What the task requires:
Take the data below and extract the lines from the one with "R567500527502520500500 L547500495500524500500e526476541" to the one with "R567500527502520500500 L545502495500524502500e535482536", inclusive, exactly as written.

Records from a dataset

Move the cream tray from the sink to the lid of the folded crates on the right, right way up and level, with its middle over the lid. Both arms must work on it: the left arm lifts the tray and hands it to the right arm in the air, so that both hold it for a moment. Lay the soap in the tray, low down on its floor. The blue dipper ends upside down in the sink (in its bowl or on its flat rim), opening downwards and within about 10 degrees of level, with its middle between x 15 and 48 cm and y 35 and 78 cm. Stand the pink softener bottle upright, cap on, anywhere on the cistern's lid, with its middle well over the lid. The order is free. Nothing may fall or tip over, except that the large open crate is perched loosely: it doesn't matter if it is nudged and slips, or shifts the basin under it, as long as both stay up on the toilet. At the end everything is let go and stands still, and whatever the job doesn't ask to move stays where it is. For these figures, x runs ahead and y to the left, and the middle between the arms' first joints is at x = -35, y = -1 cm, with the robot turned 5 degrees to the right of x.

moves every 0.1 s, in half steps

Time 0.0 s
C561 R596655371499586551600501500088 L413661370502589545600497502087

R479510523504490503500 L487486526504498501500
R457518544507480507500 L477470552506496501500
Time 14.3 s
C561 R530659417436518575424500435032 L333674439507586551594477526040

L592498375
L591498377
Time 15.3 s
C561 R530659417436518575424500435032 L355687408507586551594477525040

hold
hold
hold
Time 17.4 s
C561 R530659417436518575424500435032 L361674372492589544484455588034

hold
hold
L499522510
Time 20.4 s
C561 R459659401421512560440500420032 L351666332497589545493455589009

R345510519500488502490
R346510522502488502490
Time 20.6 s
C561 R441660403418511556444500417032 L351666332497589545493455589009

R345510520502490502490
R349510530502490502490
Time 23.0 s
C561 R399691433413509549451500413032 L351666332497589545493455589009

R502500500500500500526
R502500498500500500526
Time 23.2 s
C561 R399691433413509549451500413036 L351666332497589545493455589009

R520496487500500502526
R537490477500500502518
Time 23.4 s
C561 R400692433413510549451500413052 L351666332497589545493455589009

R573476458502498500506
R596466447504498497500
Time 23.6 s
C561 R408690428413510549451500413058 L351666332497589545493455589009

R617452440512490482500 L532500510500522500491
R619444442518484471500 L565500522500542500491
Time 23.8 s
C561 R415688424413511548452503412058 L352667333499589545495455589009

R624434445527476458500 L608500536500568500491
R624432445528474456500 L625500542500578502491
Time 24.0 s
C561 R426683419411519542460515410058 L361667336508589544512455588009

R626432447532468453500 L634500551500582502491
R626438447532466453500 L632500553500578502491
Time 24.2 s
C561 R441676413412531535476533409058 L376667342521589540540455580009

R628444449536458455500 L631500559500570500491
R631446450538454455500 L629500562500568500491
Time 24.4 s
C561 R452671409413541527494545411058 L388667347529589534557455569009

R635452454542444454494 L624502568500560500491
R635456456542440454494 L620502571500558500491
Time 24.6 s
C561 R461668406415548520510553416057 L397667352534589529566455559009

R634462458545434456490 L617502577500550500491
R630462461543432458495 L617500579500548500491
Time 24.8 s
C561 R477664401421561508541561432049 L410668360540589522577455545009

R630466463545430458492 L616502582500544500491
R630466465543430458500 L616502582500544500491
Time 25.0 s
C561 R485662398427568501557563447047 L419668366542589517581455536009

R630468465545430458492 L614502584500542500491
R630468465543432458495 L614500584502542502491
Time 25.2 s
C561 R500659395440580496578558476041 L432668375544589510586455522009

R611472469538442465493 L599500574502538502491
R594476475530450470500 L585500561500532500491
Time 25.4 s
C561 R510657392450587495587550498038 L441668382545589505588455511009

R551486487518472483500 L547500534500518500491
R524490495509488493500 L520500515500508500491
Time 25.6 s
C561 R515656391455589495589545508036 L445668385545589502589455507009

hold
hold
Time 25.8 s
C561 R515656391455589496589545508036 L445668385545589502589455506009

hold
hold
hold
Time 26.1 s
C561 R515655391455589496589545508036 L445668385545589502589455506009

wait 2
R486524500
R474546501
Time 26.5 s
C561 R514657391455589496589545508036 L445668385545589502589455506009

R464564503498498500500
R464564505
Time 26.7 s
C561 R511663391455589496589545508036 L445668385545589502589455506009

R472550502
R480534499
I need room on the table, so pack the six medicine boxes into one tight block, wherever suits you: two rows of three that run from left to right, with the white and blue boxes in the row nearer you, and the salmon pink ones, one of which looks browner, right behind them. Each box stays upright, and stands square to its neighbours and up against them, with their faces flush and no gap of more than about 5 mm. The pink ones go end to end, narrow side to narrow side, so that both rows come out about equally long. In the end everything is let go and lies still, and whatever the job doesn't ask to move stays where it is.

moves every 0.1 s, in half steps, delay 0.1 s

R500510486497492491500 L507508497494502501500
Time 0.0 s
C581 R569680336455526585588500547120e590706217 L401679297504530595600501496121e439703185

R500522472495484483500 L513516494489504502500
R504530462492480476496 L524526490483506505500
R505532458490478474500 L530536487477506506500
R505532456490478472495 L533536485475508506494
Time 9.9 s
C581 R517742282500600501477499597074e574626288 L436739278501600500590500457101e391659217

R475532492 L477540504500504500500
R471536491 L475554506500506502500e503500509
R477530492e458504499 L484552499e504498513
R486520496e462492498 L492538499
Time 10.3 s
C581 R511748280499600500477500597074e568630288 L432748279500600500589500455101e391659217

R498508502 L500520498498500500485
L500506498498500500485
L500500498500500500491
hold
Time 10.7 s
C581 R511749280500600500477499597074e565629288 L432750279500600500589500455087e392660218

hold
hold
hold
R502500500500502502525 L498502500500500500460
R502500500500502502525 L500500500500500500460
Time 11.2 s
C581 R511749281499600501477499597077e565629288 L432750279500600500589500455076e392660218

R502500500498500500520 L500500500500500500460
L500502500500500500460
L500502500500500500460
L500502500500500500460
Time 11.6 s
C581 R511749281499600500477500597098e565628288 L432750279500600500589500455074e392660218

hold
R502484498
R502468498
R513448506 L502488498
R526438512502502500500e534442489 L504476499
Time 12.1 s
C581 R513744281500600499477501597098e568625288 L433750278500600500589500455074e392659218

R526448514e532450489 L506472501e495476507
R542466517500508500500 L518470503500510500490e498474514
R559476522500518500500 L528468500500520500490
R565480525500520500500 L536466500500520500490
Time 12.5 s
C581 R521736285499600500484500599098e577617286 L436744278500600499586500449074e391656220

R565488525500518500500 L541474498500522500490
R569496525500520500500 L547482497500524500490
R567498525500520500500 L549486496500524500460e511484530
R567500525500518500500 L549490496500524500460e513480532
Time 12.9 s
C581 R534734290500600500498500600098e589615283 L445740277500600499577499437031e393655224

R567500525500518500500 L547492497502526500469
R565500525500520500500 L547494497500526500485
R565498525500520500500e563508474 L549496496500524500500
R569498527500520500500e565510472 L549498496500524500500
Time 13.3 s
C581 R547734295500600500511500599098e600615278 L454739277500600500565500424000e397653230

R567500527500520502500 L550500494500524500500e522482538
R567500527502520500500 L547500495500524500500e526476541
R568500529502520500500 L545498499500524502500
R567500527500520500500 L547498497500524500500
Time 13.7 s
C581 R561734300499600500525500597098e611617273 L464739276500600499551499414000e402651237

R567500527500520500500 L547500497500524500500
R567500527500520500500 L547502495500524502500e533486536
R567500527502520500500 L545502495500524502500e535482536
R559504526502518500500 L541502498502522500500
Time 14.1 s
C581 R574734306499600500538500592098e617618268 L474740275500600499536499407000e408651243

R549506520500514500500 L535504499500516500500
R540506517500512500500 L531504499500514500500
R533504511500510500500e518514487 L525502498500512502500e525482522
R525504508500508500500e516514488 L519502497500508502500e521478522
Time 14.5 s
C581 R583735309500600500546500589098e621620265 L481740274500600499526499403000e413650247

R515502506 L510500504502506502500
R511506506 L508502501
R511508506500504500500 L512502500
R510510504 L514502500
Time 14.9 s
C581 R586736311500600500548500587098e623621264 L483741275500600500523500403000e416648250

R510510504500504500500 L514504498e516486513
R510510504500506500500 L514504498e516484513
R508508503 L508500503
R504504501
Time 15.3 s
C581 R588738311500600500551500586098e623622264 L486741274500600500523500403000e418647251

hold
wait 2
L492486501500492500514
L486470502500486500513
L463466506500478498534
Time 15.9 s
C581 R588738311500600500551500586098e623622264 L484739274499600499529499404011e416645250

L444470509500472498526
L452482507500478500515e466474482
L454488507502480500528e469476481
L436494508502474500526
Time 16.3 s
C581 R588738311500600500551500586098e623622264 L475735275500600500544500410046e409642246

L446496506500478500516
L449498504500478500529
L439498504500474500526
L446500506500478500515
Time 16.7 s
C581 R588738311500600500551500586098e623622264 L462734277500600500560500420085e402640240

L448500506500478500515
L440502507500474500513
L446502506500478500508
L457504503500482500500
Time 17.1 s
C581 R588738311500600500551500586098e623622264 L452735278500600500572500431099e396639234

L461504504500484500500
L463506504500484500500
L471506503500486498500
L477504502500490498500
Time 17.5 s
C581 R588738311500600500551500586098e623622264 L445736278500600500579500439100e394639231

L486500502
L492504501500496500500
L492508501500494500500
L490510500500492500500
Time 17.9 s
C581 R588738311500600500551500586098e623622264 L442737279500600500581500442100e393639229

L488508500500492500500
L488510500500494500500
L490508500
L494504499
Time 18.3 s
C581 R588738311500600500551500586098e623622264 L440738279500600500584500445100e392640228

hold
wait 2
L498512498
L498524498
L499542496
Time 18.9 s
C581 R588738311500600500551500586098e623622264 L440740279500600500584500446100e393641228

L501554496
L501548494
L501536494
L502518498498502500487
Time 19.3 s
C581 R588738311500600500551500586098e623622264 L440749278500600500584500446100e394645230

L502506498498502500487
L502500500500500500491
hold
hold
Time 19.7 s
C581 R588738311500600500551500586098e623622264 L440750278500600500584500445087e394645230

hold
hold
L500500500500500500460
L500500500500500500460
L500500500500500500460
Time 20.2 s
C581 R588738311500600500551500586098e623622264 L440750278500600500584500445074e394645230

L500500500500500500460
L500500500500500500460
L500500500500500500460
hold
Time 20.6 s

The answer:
R567500527502520500500 L547500495500524500500e526476541
R568500529502520500500 L545498499500524502500
R567500527500520500500 L547498497500524500500
Time 13.7 s
C581 R561734300499600500525500597098e611617273 L464739276500600499551499414000e402651237

R567500527500520500500 L547500497500524500500
R567500527500520500500 L547502495500524502500e533486536
R567500527502520500500 L545502495500524502500e535482536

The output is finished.